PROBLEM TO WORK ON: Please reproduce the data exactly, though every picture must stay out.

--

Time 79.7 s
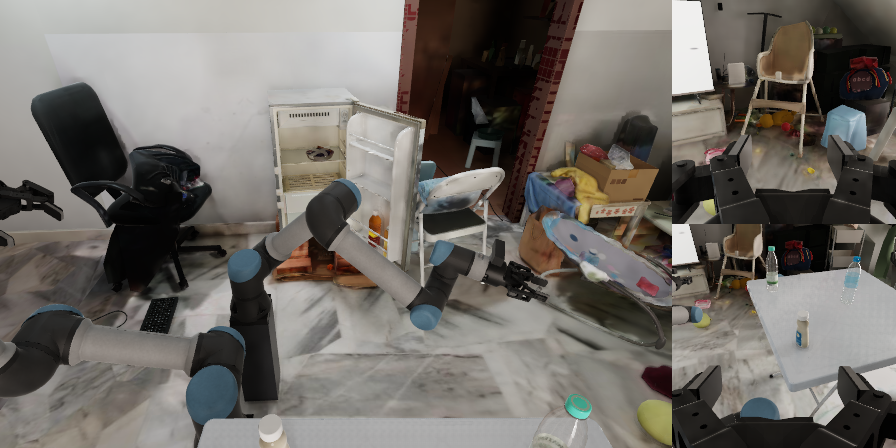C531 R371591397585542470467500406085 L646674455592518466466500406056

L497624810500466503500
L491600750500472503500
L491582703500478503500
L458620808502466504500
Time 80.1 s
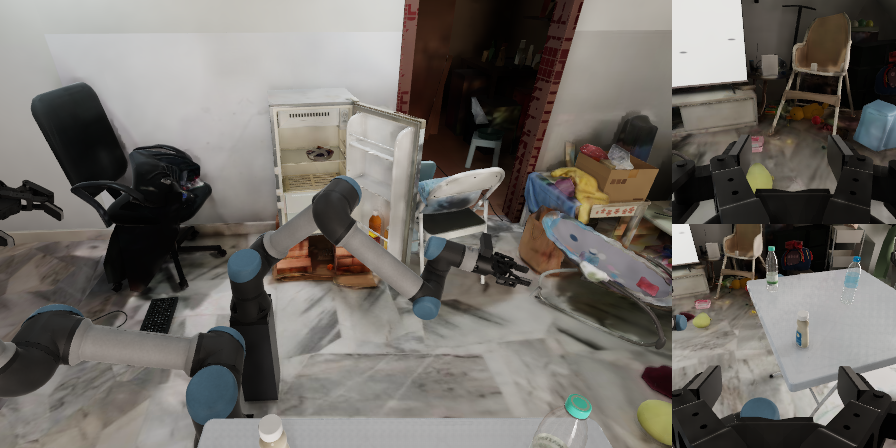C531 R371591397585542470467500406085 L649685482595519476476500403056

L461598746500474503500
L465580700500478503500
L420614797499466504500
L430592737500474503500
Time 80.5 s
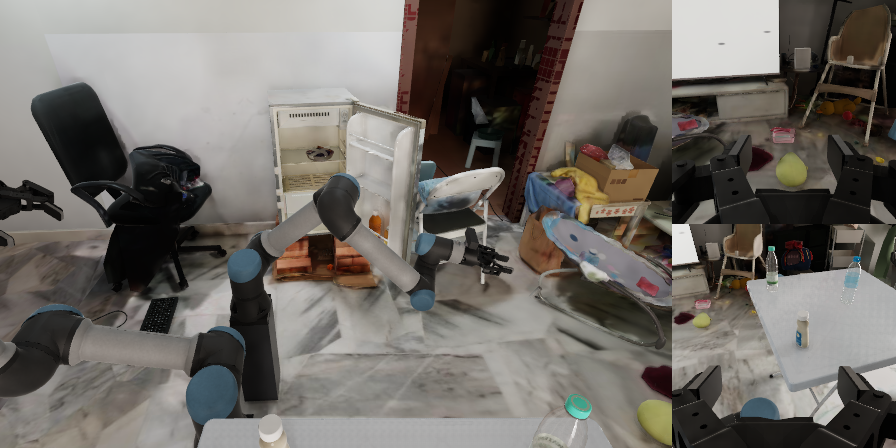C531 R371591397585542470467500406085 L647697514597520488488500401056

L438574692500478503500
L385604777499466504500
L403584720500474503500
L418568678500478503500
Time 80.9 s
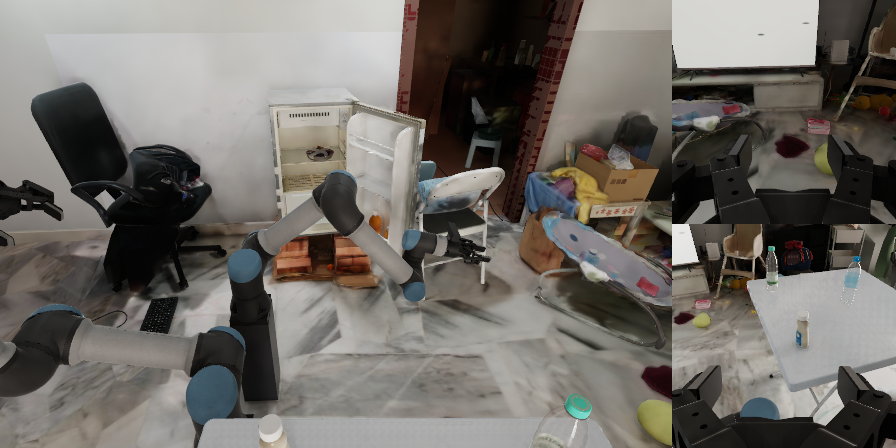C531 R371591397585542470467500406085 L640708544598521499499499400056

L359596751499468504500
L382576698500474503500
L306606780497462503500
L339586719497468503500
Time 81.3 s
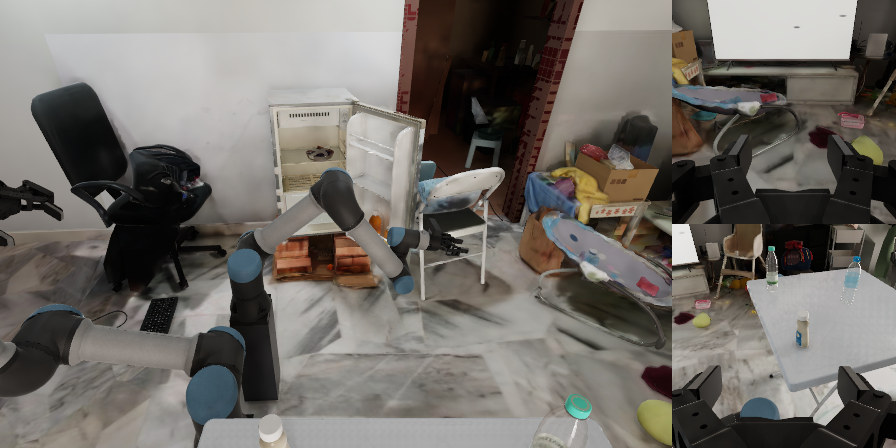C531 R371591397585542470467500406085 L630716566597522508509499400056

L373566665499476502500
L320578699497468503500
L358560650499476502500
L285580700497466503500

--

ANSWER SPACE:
Time 79.7 s
C531 R371591397585542470467500406085 L646674455592518466466500406056

L497624810500466503500
L491600750500472503500
L491582703500478503500
L458620808502466504500
Time 80.1 s
C531 R371591397585542470467500406085 L649685482595519476476500403056

L461598746500474503500
L465580700500478503500
L420614797499466504500
L430592737500474503500
Time 80.5 s
C531 R371591397585542470467500406085 L647697514597520488488500401056

L438574692500478503500
L385604777499466504500
L403584720500474503500
L418568678500478503500
Time 80.9 s
C531 R371591397585542470467500406085 L640708544598521499499499400056

L359596751499468504500
L382576698500474503500
L306606780497462503500
L339586719497468503500
Time 81.3 s
C531 R371591397585542470467500406085 L630716566597522508509499400056

L373566665499476502500
L320578699497468503500
L358560650499476502500
L285580700497466503500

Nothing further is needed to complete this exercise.